Lucius Bushnaq Apr 15, 2025, 9:33 PM
2 points
0
in reply to: J Bostock’s comment on: Lucius Bushnaq’s Shortform
‘elephant’ would be a sum of fifty attribute feature vectors, all with scalar coefficients that match elephants in particular. The coefficients would tend have sizes on the order of $\frac{1}{\sqrt{50}}$ , because the subspace is fifty-dimensional. So, if you wanted to have a pure tiny feature and an elephant feature active at the same time to encode a tiny elephant, ‘elephant’ and ‘tiny’ would be expected to have read-off interference on the order of $\frac{1}{\sqrt{50}}$ . Alternatively, you could instead encode a new animal ‘tiny elephant’ as its own point in the fifty-dimensional space. Those are actually distinct things here. If this is confusing, maybe it helps to imagine that the name for ‘tiny elephant’ is ‘exampledon’, and exampledons just happen to look like tiny elephants.

Lucius Bushnaq Apr 15, 2025, 4:58 PM
6 points
2
in reply to: chanind’s comment on: Lucius Bushnaq’s Shortform
E.g. the concept of a “furry elephant” or a “tiny elephant” would be unrepresentable in this scheme
It’s representable. E.g. the model can learn a circuit reading in a direction that is equal to the sum of the furry attribute direction and the elephant direction, or the tiny direction and the elephant direction respectively. This circuit can then store facts about furry elephants or tiny elephants.
I feel like in this scheme, it’s not really the case that there’s 1000 animal directions, since the base unit is the attributes
In what sense? If you represent the network computations in terms of the attribute features, you will get a very complicated computational graph with lots of interaction lines going all over the place. So clearly, the attributes on their own are not a very good basis for understanding the network.
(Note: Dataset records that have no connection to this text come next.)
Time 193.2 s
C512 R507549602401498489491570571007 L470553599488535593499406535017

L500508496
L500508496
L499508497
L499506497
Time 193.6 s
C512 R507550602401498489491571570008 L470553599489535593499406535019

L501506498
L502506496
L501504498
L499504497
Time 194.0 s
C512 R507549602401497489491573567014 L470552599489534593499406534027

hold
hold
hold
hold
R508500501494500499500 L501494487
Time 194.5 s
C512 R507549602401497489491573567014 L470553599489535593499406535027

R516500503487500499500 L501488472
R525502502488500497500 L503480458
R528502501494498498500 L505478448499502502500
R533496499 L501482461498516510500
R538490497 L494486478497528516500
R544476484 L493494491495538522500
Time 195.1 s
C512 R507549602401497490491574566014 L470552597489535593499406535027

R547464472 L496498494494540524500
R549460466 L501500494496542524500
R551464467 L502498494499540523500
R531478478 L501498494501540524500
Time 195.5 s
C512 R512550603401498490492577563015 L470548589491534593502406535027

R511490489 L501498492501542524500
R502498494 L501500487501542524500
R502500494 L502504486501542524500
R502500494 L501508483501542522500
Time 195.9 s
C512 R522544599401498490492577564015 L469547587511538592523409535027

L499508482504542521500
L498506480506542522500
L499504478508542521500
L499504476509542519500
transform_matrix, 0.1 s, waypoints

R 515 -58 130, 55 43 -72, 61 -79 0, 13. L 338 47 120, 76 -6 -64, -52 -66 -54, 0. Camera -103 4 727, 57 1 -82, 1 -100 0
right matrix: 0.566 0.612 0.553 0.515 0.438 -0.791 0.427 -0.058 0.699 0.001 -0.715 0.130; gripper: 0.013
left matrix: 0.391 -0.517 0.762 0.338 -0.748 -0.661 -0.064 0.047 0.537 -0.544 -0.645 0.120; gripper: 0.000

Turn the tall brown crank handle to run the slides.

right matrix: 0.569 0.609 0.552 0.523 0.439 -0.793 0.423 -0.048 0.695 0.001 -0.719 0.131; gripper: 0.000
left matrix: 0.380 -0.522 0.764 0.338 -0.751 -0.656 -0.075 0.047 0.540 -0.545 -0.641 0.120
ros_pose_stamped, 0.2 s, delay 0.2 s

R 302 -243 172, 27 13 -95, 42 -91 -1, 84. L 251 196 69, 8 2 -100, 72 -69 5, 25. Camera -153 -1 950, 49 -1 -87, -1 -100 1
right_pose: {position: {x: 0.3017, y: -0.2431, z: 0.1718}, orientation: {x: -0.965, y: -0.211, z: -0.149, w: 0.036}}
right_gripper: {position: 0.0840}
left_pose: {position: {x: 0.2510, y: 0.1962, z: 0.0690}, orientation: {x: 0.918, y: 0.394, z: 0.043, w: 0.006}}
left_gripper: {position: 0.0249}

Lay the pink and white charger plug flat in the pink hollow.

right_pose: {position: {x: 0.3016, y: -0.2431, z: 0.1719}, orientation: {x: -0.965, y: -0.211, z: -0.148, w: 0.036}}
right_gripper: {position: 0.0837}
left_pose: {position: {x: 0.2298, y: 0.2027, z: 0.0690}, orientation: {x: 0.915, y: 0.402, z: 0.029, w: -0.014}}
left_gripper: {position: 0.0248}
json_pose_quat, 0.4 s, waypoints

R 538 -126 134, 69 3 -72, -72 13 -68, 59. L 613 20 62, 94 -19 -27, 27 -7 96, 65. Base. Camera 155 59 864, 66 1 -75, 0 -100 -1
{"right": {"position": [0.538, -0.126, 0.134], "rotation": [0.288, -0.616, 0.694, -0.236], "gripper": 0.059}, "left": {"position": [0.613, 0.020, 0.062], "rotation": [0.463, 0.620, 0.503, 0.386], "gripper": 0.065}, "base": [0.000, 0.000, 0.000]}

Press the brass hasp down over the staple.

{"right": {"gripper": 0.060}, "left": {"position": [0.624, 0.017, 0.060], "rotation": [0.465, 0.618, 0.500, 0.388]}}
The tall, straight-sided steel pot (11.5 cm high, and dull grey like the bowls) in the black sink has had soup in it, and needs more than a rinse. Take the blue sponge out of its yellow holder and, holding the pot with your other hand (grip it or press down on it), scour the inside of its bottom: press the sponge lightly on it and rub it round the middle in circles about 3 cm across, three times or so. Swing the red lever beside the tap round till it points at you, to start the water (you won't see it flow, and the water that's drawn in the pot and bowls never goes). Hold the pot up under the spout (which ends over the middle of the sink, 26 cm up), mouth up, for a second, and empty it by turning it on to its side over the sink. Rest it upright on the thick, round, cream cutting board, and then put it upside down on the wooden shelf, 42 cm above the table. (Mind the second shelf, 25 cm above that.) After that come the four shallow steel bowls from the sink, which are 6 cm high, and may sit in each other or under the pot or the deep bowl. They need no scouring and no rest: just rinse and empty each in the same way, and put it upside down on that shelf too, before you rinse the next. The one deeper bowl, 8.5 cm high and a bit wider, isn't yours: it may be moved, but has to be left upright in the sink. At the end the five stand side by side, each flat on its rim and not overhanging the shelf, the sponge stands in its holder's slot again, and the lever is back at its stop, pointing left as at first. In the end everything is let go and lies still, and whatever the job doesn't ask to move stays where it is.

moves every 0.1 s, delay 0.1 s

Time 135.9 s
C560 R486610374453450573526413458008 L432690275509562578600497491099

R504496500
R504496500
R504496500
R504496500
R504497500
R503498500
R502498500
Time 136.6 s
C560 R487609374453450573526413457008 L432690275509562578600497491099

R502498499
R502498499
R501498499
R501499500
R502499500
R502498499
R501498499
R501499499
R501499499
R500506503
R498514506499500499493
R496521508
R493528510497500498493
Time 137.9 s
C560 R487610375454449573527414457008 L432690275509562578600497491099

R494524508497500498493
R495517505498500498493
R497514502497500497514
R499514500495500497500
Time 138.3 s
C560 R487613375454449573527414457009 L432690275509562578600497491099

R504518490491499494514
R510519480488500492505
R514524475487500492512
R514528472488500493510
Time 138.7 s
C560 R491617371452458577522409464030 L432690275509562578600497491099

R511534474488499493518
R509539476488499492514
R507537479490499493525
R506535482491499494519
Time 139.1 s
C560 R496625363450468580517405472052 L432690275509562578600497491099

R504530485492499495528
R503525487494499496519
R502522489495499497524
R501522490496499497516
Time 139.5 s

Similarly, you can always represent any neural network in the standard basis of the network architecture. Trivially, all features can be seen as mere combinations of these architectural ‘base units’. But if you try to understand what the network is doing in terms of interactions in the standard basis, you won’t get very far.
For there to be a true “elephant” direction, then it should be possible to have any set of arbitrary attributes attached to an elephant (small, furry, pink, etc...), and this would require that there is a “label” direction that indicates “elephant” that’s mostly orthogonal to every other feature so it can be queried uniquely via projection.
The ‘elephant’ feature in this setting is mostly-orthogonal to every other feature in the ontology, including the features that are attributes. So it can be read out with a linear projection. ‘elephant’ and ‘pink’ shouldn’t have substantially higher cosine similarity than ‘elephant’ and ‘parrot’.